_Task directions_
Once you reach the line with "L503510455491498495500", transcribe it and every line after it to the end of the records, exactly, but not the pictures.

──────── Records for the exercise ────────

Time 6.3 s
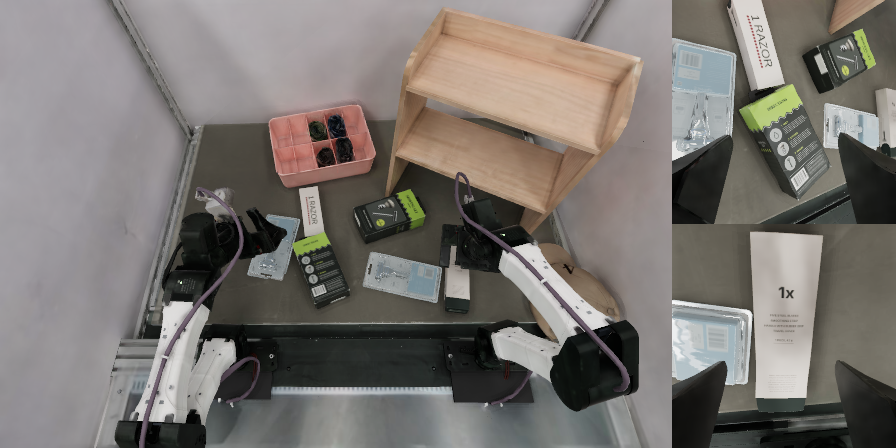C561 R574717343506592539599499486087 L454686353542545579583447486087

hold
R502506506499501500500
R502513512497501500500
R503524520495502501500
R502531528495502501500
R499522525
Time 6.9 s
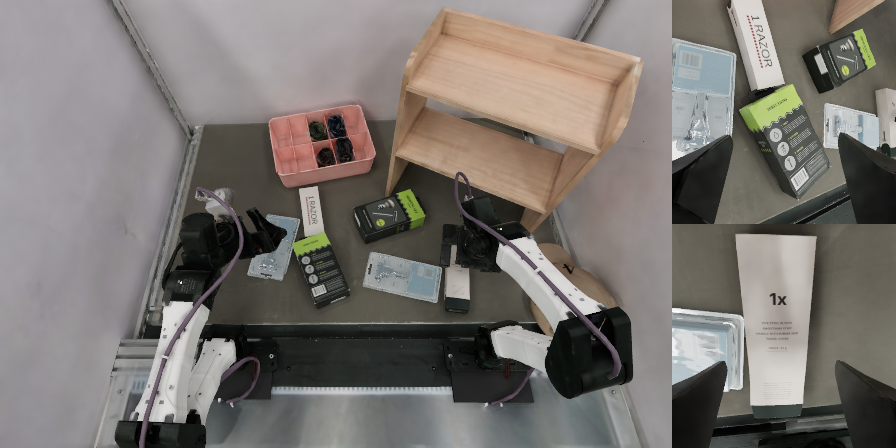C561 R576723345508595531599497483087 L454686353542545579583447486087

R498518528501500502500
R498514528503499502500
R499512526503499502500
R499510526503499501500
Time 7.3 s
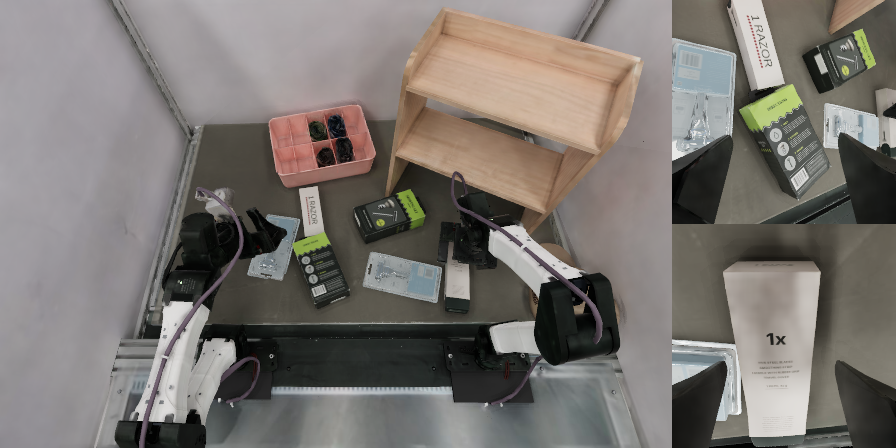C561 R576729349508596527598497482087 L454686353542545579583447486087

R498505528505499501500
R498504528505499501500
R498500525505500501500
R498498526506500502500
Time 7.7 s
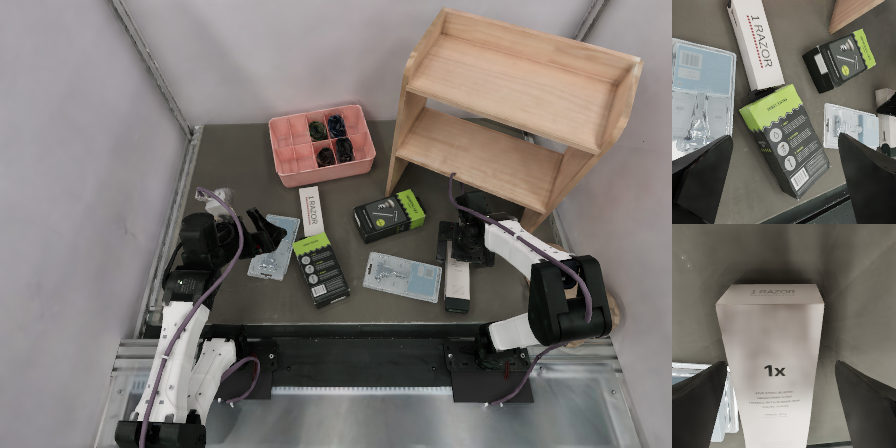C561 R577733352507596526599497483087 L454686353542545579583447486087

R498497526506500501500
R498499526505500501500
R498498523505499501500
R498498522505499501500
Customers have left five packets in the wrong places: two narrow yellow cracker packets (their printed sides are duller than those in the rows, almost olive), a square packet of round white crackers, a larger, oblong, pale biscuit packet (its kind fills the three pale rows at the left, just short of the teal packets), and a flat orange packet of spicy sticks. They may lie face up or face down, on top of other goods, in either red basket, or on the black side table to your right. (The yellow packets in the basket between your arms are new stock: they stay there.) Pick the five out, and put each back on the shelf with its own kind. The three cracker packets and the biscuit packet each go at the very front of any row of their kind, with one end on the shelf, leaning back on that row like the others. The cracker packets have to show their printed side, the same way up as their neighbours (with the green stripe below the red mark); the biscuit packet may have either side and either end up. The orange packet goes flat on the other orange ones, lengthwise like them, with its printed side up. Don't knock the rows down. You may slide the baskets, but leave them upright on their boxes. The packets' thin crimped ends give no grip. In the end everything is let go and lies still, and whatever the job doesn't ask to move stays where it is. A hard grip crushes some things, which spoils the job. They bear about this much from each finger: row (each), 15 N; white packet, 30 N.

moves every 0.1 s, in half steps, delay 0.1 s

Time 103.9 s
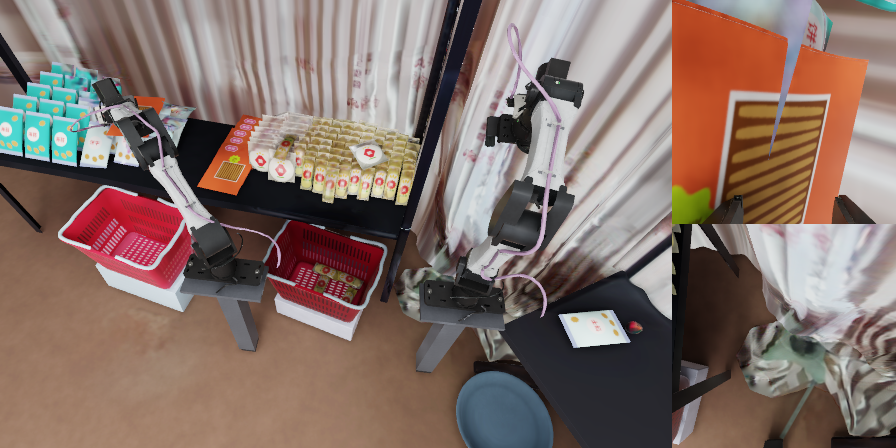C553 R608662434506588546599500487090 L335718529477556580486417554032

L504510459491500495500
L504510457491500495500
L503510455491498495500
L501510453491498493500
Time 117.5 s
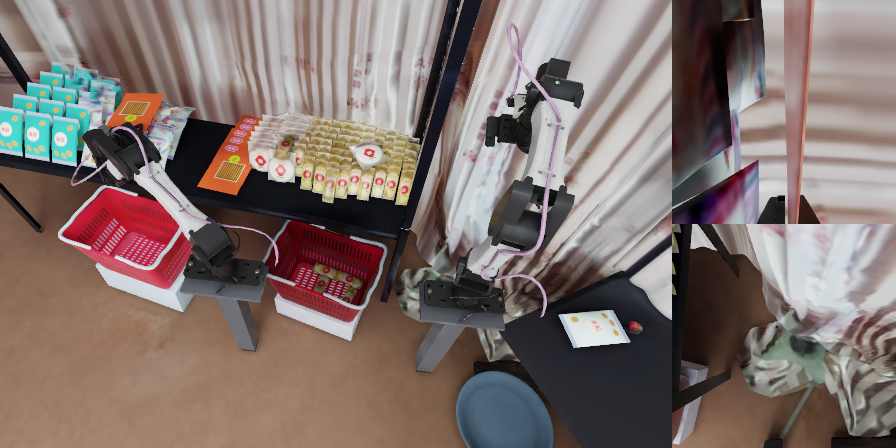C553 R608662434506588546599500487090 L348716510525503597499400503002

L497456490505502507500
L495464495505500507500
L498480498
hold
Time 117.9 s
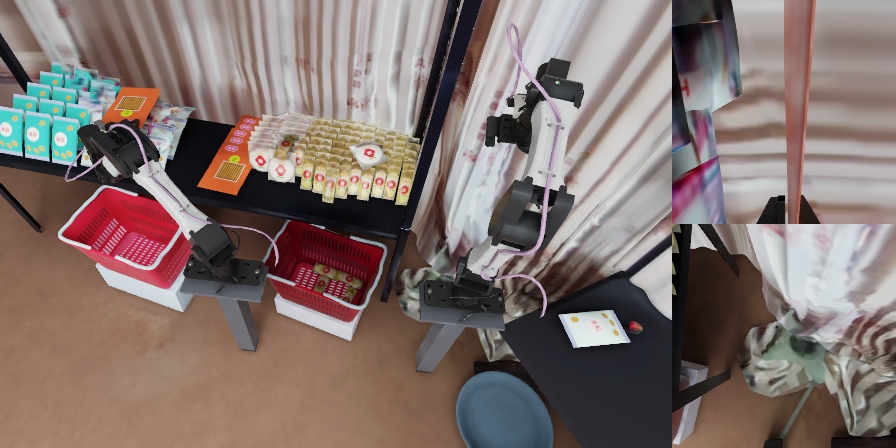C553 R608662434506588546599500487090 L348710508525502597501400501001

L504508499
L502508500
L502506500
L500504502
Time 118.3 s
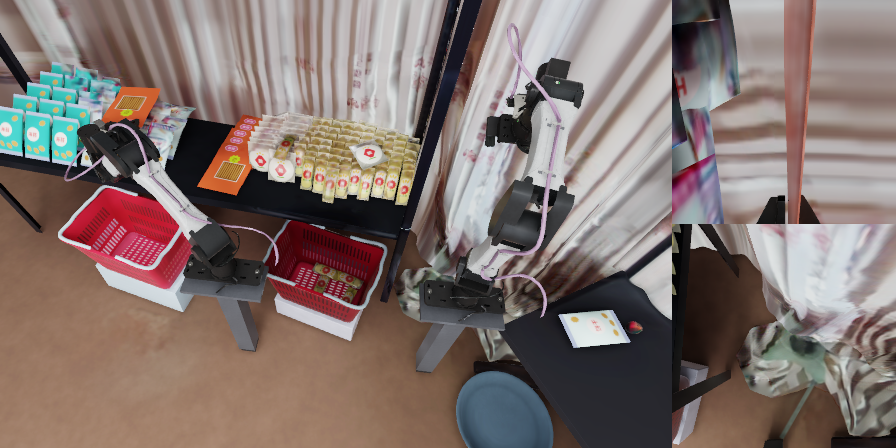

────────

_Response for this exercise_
L503510455491498495500
L501510453491498493500
Time 117.5 s
C553 R608662434506588546599500487090 L348716510525503597499400503002

L497456490505502507500
L495464495505500507500
L498480498
hold
Time 117.9 s
C553 R608662434506588546599500487090 L348710508525502597501400501001

L504508499
L502508500
L502506500
L500504502
Time 118.3 s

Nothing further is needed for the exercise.